Die Hilfsorganisation Open Doors kümmert sich normalerweise um verfolgte Christen in Ländern, in denen Christen eine Minderheit sind. Doch auch in Deutschland fühlen sich geflüchtete Christen längst nicht immer sicher: Anfang Mai veröffentlichte Open Doors eine Studie mit der Überschrift "Christenverfolgung in Deutschland".

Die Organisation dokumentierte 231 Übergriffe auf Flüchtlinge christlichen Glaubens, die - laut der Aussage von Open Doors - jedoch nur die Spitze des Eisbergs seien.

Mehr als 80 Prozent der christlichen Flüchtlinge seien demnach in den Erstaufnahmeeinrichtungen Schikanen durch muslimische Flüchtlinge ausgesetzt. Besonders stark betroffen seien iranische und afghanische Konvertiten, die vom Islam zum Christentum übergetreten seien.

Begründete Zweifel an der Aussagekraft der Studie

Doch nun kommen erhebliche Zweifel an der Studie auf. Wie die "Frankfurter Allgemeine Sonntagszeitung" berichtet, stellte sich heraus, dass zwei Drittel der aufgeführten mutmaßlichen Opfer aus einer einzigen Gemeinde in Berlin stammten, obwohl die Erhebung als „deutschlandweit“ bezeichnet wird. In allen diesen Fällen bezeugte ein einziger Pastor die Glaubwürdigkeit der Aussagen.

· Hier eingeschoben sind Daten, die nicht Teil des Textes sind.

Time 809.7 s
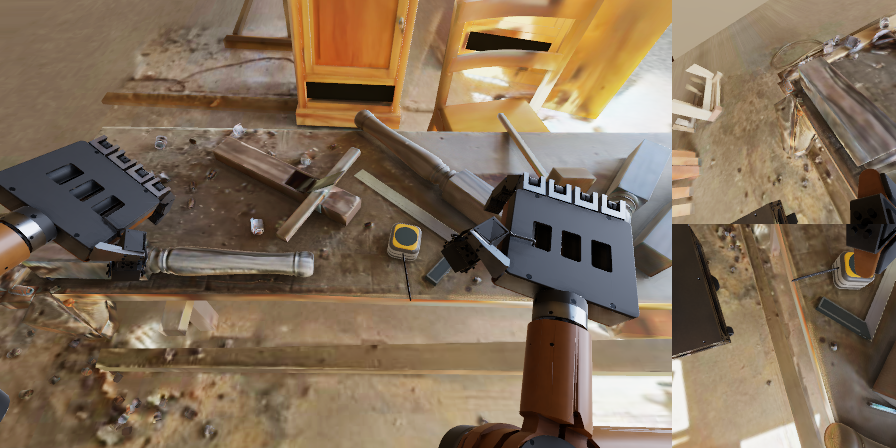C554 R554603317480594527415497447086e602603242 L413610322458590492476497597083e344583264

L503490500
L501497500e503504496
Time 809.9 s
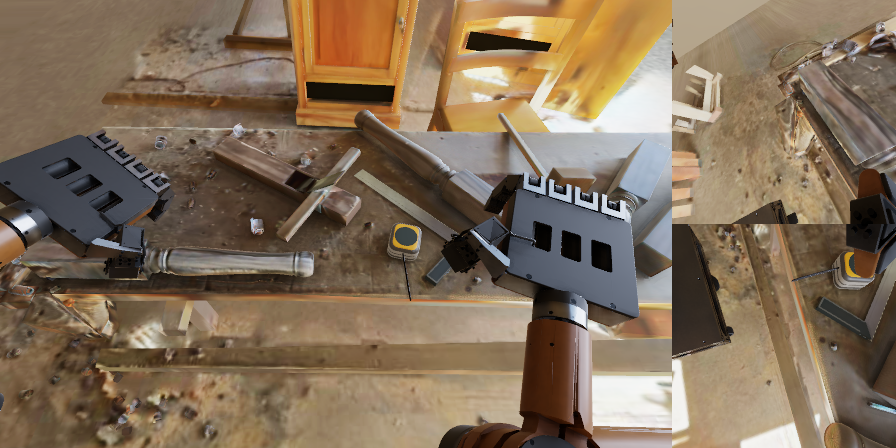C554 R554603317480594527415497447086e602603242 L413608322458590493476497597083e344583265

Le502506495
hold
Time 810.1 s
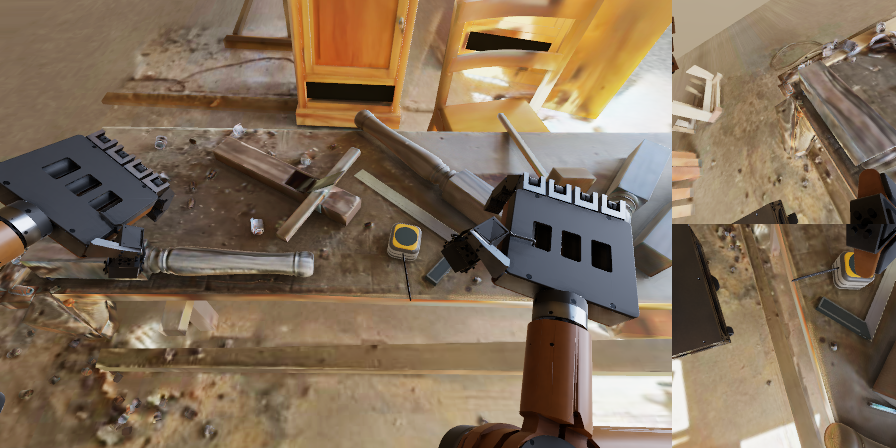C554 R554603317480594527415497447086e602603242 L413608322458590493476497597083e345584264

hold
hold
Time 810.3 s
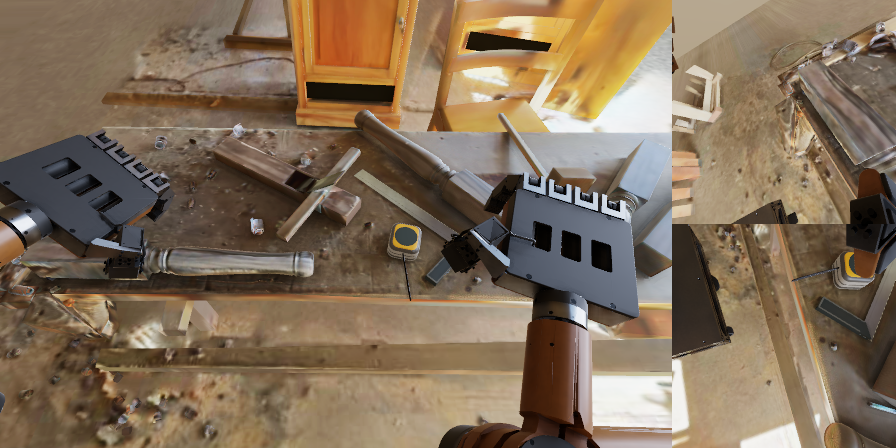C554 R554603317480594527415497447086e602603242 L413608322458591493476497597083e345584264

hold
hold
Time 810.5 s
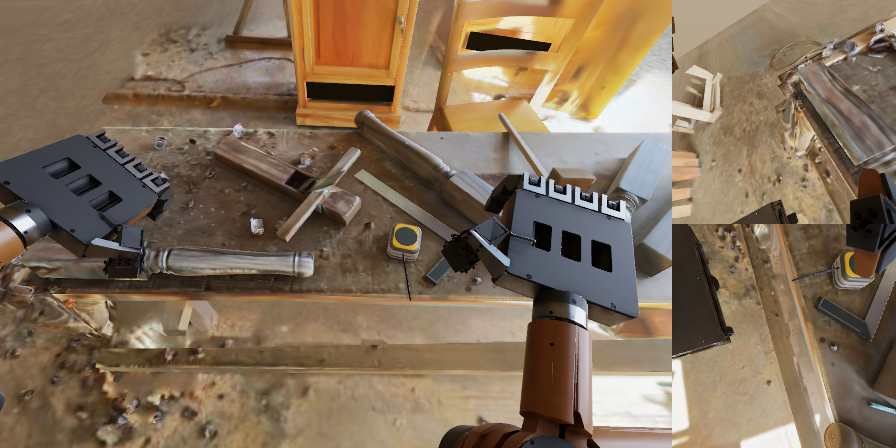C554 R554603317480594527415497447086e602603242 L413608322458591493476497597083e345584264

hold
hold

Die Prüfung von einem der Fälle ergab außerdem begründete Zweifel an der Darstellung der Opfer. Der Heimbetreiber der betreffenden Unterkunft machte seinerseits den Vorwurf, die mutmaßlichen Opfer hätten den Konflikt bewusst herbeigeführt, um eine Umsiedlung in eine bessere Unterkunft zu erreichen.

500 bekannte Fälle?

In einem anderen von Open Doors als besonders krass benannten Fall widersprachen der Betreiber der Unterkunft sowie ein Pfarrer, der das Opfer der Auseinandersetzung betreut, dass der christliche Glaube des Opfers die Ursache des Konflikts gewesen sei.

Darüber hinaus konnte Open Doors binnen einer Woche trotz mehrfacher Nachfrage der "FAS" nicht einen einzigen Fall aus einer kirchlich betriebenen Unterkunft einer Nachprüfung zugänglich machen, obwohl die Organisation behauptet hatte, sie kenne 500 solcher Fälle.